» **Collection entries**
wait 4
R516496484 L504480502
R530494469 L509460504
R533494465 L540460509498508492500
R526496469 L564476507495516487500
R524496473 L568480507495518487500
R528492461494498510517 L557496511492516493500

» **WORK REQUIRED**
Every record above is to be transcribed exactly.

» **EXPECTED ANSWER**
wait 4
R516496484 L504480502
R530494469 L509460504
R533494465 L540460509498508492500
R526496469 L564476507495516487500
R524496473 L568480507495518487500
R528492461494498510517 L557496511492516493500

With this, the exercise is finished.